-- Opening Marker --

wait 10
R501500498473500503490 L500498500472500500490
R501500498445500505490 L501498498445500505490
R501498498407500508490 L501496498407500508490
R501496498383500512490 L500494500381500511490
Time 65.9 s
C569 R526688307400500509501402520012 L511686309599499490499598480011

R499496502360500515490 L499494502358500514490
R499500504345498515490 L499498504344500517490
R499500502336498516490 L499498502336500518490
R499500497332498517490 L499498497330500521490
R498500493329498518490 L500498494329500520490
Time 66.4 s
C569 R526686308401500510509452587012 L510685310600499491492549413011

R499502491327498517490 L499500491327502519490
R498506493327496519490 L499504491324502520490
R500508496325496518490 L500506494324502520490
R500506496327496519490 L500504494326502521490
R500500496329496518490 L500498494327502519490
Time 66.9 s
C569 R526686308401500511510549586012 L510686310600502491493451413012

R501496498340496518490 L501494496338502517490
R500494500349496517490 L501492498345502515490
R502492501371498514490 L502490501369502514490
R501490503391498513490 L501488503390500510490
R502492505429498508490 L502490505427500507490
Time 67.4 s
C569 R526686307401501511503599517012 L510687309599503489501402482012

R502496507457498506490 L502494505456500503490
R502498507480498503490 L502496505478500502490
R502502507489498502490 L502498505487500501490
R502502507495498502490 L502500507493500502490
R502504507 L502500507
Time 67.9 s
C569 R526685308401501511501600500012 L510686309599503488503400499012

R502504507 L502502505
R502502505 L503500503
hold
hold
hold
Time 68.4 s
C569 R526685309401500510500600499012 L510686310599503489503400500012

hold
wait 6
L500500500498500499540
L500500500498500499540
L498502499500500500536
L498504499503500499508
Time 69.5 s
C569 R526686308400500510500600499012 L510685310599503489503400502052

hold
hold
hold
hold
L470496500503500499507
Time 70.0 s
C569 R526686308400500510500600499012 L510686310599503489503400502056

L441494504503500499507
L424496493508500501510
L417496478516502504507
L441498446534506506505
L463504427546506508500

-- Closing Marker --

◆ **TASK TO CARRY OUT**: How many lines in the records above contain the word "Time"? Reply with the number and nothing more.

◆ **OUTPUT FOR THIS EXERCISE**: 8